Em primeiro lugar, os postos de trabalho. As empresas privadas portuguesas garantem cerca de 86% dos empregos, contra 14% no sector público (os valores são de 2019: é possível que em 2020 o sector público, que vem crescendo, suba um pouco).

Em segundo lugar, o sector privado representa 15,7% do PIB em investimento, o que confronta com 2,5% do sector público. Sendo o investimento determinante para a criação de riqueza e a inovação, é inexplicável (racionalmente) que quem arrisca e investe 6 vezes mais do que o Estado seja colocado em posição secundária no PRR.

Em terceiro lugar, é de notar o que acontece com o valor acrescentado para a economia, medido em termos brutos: o sector privado encarrega-se de 85% desse valor acrescentado, ficando o contributo das Administrações com os remanescentes 15%.

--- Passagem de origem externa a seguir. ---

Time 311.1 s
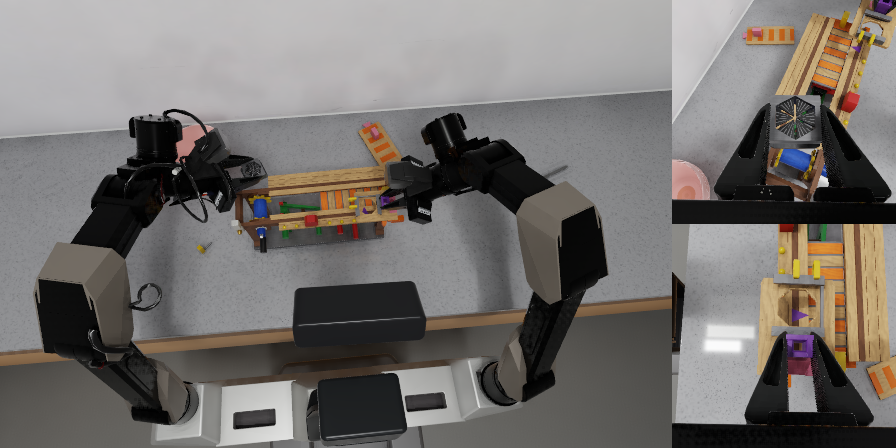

Em quarto lugar, comparemos ainda o valor dos incentivos às empresas versus os impostos pagos pelas empresas e concluímos que o total das verbas de incentivos, no PRR, soma 4600ME, enquanto o IRC, pago pelas empresas ao Estado, num só ano, ascende a 6317ME.

E finalmente em quinto lugar, há, até, uma ironia particularmente infeliz em tudo isto. O PRR nasce para mitigar, reparar ou recuperar a queda económica que resulta da pandemia. Ora, no ano passado, o PIB caiu 15.483ME. O valor total previsto na bazuca de Portugal é quase simétrico: 16.643ME. O detalhe é que grande parte das perdas de 2020 aconteceram no sector privado, enquanto grande parte dos “ganhos” do PRR são destinados ao sector público. Justo? Não. Pandémico? Não. Racional? Não. É apenas a insustentável leveza da ideologia.

Com uma leitura tão distorcida da realidade económica, poderiam fazer-se perguntas relativamente simples:

  1. Onde está o Ministro da Economia? Apesar de ter melhor percepção e relação com as empresas, não fez o plano original (António Costa e Silva) e agora, manifestamente, não é credível pensar que seja o autor principal desta versão governamental;
  2. Enquanto País, quanto perdemos do que podíamos ganhar? Face ao que o plano poderia ser, mas não será, mais importante do que avaliar o seu efeito económico no PIB seria compará-lo com o efeito – certamente mais eficiente, robusto e durável -que um plano mais confiante no sector privado poderia ter;
  3. Os preconceitos têm consequências: O estatismo proeminente deste PRR é a causa de não conter metas escrutináveis, milestones avaliáveis e objetivos comparáveis?
  4. Qual é a parcela do PRR que, verdadeiramente, constitui mais despesa permanente futura? A pergunta é pertinente porque há bocados inteiros do PRR que se assemelham a despesa de funcionamento nova, embora dissimulada sob a epígrafe de “reformas”;
  5. Se uma fatia do PRR deveria servir para digitalizar a Administração Pública, qual é o resultado esse esforço, em termos de poupança de processos, redução de burocracia e racionalização de recursos humanos que se tornam excedentários? Se este apuramento não for feito, estaremos a falar mais de um upgrade informático do que de uma digitalização de funções e processos.

O próprio António Costa e Silva notou recentemente a ausência de uma avaliação custo-benefício nesta versão final do plano. Isso, não dizendo tudo, já diz muito. Como diriam os franceses, “chassez le naturel, il revient au galop”…

O autor não escreve segundo o novo acordo ortográfico

Nota: A opinião de Paulo Portas é publicada com base no comentário semanal no Jornal das Oito da TVI, ao domingo.